Periodic Properties and Trends

• Shielding occurs when inner electron shells repel outer electrons, lessening the attractive force between the nucleus and outer electrons.
• Nuclear charge corresponds to the number of protons in the nucleus, increasing the pull on electrons.
• Electronegativity measures the ability of an atom to attract shared electrons, increasing with greater nuclear charge and less shielding.
• Ionization energies increase with greater nuclear charge and less shielding.
• Ionic radii grow larger with more shielding and smaller with increasing nuclear charge.

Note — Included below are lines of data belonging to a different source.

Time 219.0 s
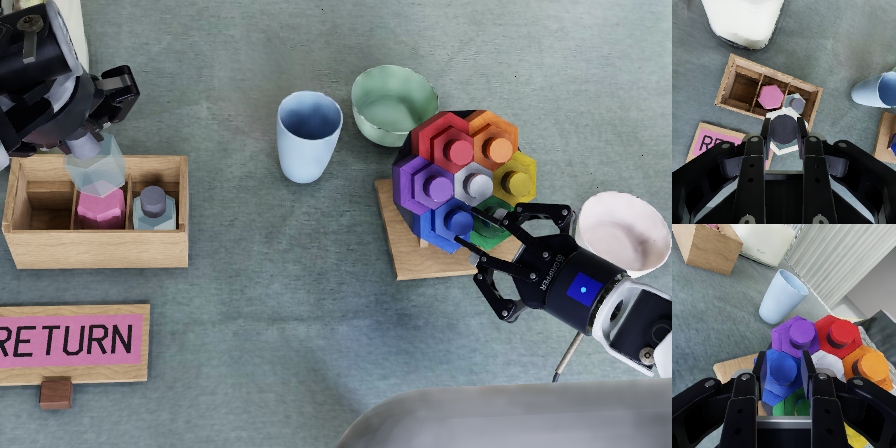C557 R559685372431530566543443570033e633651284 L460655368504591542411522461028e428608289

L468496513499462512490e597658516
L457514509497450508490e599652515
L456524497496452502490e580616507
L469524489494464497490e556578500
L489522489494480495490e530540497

Chemical Bonding and Formulas

• Chemical bonds are formed when electrons are shared or transferred between atoms.
• Covalent bonds occur between nonmetals.
• Metallic bonds form when metals share electrons.
• Ionic bonds form when a metal transfers electrons to a nonmetal.
• Lewis structures represent atoms bonding; valence electrons are shown with dots, bonding electrons paired with lines.
• Formal Charge and Resonance analysis helps identify the most probable structure for a molecule.

VSEPR Theory

• VSEPR (Valence Shell Electron Pair Repulsion) theory predicts molecular shapes based on repulsion between electron pairs.
• Electron domains are regions around central atoms where electrons reside.